Heidi nunca supo cómo y en dónde se había acuñado el término, pero huracán era una palabra del idioma de los indios caribes, que significa “gran viento”. Cargada con una energía equiparable a la mayor de las bombas nucleares, Lizzie corría desbocada y se anunciaba con relámpagos, truenos y un tremendo aguacero. Los barcos que navegaban en aquella zona del océano ya habían comenzado a sentir su furia.

Era mediodía, un mediodía enloquecido, salvaje, desquiciado.
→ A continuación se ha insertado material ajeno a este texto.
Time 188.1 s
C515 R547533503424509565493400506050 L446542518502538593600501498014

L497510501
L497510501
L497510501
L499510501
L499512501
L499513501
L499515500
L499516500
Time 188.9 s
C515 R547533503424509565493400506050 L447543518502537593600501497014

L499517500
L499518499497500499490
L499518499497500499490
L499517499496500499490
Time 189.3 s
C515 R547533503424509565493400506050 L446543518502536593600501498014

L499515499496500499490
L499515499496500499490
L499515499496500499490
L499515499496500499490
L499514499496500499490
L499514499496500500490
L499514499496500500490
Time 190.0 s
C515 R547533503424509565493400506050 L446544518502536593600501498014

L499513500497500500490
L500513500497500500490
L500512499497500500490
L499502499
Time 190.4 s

La superficie del mar había pasado de ser casi una balsa de aceite a formar olas de diez metros de altura en un tiempo que, para el capitán del Mona Lisa, un barco portacontenedores con bandera nicaragüense, había sido un parpadeo. Tenía la sensación de que había abierto la puerta a un desierto y alguien le había arrojado un cubo de agua a la cara. El mar había empeorado en cuestión de minutos y la suave brisa había pasado a ser una galerna en toda la regla. En todos sus años en el mar, nunca había visto que se levantara una tempestad con tanta rapidez.

No había ningún puerto cercano para ir en busca de refugio, así que ordenó virar y llevar el Mona Lisa directamente hacia la tempestad, con la intención de cruzar lo más rápidamente el corazón de la tormenta. Era tal vez su única posibilidad para conseguir salvar la nave y la carga.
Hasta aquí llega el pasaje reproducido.